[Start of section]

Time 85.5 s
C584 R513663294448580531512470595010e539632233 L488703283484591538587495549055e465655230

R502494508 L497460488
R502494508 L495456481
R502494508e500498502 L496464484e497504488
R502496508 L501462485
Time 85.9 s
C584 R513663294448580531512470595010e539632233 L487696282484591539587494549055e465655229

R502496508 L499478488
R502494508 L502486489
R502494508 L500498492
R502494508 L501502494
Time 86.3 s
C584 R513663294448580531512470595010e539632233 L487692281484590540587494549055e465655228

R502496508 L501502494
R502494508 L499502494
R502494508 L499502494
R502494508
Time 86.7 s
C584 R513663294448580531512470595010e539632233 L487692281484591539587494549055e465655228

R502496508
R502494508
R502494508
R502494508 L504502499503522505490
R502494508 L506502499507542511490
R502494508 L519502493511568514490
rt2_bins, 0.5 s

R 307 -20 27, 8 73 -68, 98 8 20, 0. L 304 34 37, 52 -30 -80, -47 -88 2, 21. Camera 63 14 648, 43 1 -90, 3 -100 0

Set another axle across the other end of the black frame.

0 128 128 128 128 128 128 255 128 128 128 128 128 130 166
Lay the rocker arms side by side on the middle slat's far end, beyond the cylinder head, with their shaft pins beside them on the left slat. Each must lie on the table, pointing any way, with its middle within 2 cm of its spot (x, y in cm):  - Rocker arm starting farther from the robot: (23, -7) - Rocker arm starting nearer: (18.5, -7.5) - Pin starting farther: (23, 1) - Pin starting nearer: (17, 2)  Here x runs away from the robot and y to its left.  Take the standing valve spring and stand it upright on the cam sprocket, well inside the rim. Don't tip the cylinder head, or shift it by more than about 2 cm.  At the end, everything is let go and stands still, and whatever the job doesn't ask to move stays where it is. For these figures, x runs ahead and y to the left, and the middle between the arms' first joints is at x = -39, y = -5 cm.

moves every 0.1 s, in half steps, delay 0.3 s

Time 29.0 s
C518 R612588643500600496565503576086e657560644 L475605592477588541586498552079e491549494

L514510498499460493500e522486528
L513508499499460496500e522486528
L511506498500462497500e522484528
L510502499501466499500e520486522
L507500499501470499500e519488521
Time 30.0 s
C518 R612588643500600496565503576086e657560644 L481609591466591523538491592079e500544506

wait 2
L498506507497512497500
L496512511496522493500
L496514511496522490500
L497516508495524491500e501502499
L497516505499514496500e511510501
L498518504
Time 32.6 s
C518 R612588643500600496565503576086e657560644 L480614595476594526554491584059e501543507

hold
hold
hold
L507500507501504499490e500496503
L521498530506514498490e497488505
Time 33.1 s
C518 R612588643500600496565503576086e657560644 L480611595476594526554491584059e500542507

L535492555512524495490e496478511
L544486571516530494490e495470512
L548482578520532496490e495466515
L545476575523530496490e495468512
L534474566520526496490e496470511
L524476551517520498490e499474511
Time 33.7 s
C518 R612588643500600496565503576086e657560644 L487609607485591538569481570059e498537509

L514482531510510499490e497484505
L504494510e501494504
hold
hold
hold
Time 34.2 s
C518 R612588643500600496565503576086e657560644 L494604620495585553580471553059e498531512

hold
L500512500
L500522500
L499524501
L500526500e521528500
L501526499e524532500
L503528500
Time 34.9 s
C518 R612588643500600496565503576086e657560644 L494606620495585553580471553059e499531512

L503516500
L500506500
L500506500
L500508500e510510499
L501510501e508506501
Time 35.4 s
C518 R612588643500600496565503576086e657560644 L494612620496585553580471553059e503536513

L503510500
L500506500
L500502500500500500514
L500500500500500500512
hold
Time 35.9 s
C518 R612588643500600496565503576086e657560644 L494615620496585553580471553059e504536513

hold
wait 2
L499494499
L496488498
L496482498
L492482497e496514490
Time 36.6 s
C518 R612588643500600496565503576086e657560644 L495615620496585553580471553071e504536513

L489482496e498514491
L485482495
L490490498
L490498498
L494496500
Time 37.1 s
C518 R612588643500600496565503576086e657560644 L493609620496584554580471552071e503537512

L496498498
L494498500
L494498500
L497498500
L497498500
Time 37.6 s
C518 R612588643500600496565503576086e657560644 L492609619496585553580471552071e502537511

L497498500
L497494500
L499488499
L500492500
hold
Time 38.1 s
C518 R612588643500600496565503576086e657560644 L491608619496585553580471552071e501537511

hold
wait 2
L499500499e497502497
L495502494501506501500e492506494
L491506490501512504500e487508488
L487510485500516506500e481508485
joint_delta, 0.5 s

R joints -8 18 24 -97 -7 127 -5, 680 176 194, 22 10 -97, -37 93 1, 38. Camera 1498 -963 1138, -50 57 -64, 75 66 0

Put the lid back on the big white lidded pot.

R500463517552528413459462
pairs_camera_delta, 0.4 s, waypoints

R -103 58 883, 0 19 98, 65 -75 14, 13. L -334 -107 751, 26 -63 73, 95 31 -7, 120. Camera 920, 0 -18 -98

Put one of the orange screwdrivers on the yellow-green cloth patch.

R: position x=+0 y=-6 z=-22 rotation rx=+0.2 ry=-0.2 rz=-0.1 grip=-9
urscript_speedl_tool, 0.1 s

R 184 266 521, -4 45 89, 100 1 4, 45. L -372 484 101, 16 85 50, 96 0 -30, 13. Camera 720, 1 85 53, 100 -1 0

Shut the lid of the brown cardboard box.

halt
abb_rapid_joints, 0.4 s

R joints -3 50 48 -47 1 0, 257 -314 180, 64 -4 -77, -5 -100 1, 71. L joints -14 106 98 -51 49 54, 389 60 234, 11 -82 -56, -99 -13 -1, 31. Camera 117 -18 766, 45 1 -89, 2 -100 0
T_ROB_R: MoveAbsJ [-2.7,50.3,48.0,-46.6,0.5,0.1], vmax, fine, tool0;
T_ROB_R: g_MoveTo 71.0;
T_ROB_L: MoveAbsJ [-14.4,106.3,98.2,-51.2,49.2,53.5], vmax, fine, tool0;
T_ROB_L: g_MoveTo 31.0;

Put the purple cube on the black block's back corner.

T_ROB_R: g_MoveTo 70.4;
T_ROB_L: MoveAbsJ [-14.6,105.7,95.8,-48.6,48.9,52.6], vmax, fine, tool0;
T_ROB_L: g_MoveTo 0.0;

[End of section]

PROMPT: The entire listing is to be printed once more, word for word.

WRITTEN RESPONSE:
Time 85.5 s
C584 R513663294448580531512470595010e539632233 L488703283484591538587495549055e465655230

R502494508 L497460488
R502494508 L495456481
R502494508e500498502 L496464484e497504488
R502496508 L501462485
Time 85.9 s
C584 R513663294448580531512470595010e539632233 L487696282484591539587494549055e465655229

R502496508 L499478488
R502494508 L502486489
R502494508 L500498492
R502494508 L501502494
Time 86.3 s
C584 R513663294448580531512470595010e539632233 L487692281484590540587494549055e465655228

R502496508 L501502494
R502494508 L499502494
R502494508 L499502494
R502494508
Time 86.7 s
C584 R513663294448580531512470595010e539632233 L487692281484591539587494549055e465655228

R502496508
R502494508
R502494508
R502494508 L504502499503522505490
R502494508 L506502499507542511490
R502494508 L519502493511568514490
rt2_bins, 0.5 s

R 307 -20 27, 8 73 -68, 98 8 20, 0. L 304 34 37, 52 -30 -80, -47 -88 2, 21. Camera 63 14 648, 43 1 -90, 3 -100 0

Set another axle across the other end of the black frame.

0 128 128 128 128 128 128 255 128 128 128 128 128 130 166
Lay the rocker arms side by side on the middle slat's far end, beyond the cylinder head, with their shaft pins beside them on the left slat. Each must lie on the table, pointing any way, with its middle within 2 cm of its spot (x, y in cm):  - Rocker arm starting farther from the robot: (23, -7) - Rocker arm starting nearer: (18.5, -7.5) - Pin starting farther: (23, 1) - Pin starting nearer: (17, 2)  Here x runs away from the robot and y to its left.  Take the standing valve spring and stand it upright on the cam sprocket, well inside the rim. Don't tip the cylinder head, or shift it by more than about 2 cm.  At the end, everything is let go and stands still, and whatever the job doesn't ask to move stays where it is. For these figures, x runs ahead and y to the left, and the middle between the arms' first joints is at x = -39, y = -5 cm.

moves every 0.1 s, in half steps, delay 0.3 s

Time 29.0 s
C518 R612588643500600496565503576086e657560644 L475605592477588541586498552079e491549494

L514510498499460493500e522486528
L513508499499460496500e522486528
L511506498500462497500e522484528
L510502499501466499500e520486522
L507500499501470499500e519488521
Time 30.0 s
C518 R612588643500600496565503576086e657560644 L481609591466591523538491592079e500544506

wait 2
L498506507497512497500
L496512511496522493500
L496514511496522490500
L497516508495524491500e501502499
L497516505499514496500e511510501
L498518504
Time 32.6 s
C518 R612588643500600496565503576086e657560644 L480614595476594526554491584059e501543507

hold
hold
hold
L507500507501504499490e500496503
L521498530506514498490e497488505
Time 33.1 s
C518 R612588643500600496565503576086e657560644 L480611595476594526554491584059e500542507

L535492555512524495490e496478511
L544486571516530494490e495470512
L548482578520532496490e495466515
L545476575523530496490e495468512
L534474566520526496490e496470511
L524476551517520498490e499474511
Time 33.7 s
C518 R612588643500600496565503576086e657560644 L487609607485591538569481570059e498537509

L514482531510510499490e497484505
L504494510e501494504
hold
hold
hold
Time 34.2 s
C518 R612588643500600496565503576086e657560644 L494604620495585553580471553059e498531512

hold
L500512500
L500522500
L499524501
L500526500e521528500
L501526499e524532500
L503528500
Time 34.9 s
C518 R612588643500600496565503576086e657560644 L494606620495585553580471553059e499531512

L503516500
L500506500
L500506500
L500508500e510510499
L501510501e508506501
Time 35.4 s
C518 R612588643500600496565503576086e657560644 L494612620496585553580471553059e503536513

L503510500
L500506500
L500502500500500500514
L500500500500500500512
hold
Time 35.9 s
C518 R612588643500600496565503576086e657560644 L494615620496585553580471553059e504536513

hold
wait 2
L499494499
L496488498
L496482498
L492482497e496514490
Time 36.6 s
C518 R612588643500600496565503576086e657560644 L495615620496585553580471553071e504536513

L489482496e498514491
L485482495
L490490498
L490498498
L494496500
Time 37.1 s
C518 R612588643500600496565503576086e657560644 L493609620496584554580471552071e503537512

L496498498
L494498500
L494498500
L497498500
L497498500
Time 37.6 s
C518 R612588643500600496565503576086e657560644 L492609619496585553580471552071e502537511

L497498500
L497494500
L499488499
L500492500
hold
Time 38.1 s
C518 R612588643500600496565503576086e657560644 L491608619496585553580471552071e501537511

hold
wait 2
L499500499e497502497
L495502494501506501500e492506494
L491506490501512504500e487508488
L487510485500516506500e481508485
joint_delta, 0.5 s

R joints -8 18 24 -97 -7 127 -5, 680 176 194, 22 10 -97, -37 93 1, 38. Camera 1498 -963 1138, -50 57 -64, 75 66 0

Put the lid back on the big white lidded pot.

R500463517552528413459462
pairs_camera_delta, 0.4 s, waypoints

R -103 58 883, 0 19 98, 65 -75 14, 13. L -334 -107 751, 26 -63 73, 95 31 -7, 120. Camera 920, 0 -18 -98

Put one of the orange screwdrivers on the yellow-green cloth patch.

R: position x=+0 y=-6 z=-22 rotation rx=+0.2 ry=-0.2 rz=-0.1 grip=-9
urscript_speedl_tool, 0.1 s

R 184 266 521, -4 45 89, 100 1 4, 45. L -372 484 101, 16 85 50, 96 0 -30, 13. Camera 720, 1 85 53, 100 -1 0

Shut the lid of the brown cardboard box.

halt
abb_rapid_joints, 0.4 s

R joints -3 50 48 -47 1 0, 257 -314 180, 64 -4 -77, -5 -100 1, 71. L joints -14 106 98 -51 49 54, 389 60 234, 11 -82 -56, -99 -13 -1, 31. Camera 117 -18 766, 45 1 -89, 2 -100 0
T_ROB_R: MoveAbsJ [-2.7,50.3,48.0,-46.6,0.5,0.1], vmax, fine, tool0;
T_ROB_R: g_MoveTo 71.0;
T_ROB_L: MoveAbsJ [-14.4,106.3,98.2,-51.2,49.2,53.5], vmax, fine, tool0;
T_ROB_L: g_MoveTo 31.0;

Put the purple cube on the black block's back corner.

T_ROB_R: g_MoveTo 70.4;
T_ROB_L: MoveAbsJ [-14.6,105.7,95.8,-48.6,48.9,52.6], vmax, fine, tool0;
T_ROB_L: g_MoveTo 0.0;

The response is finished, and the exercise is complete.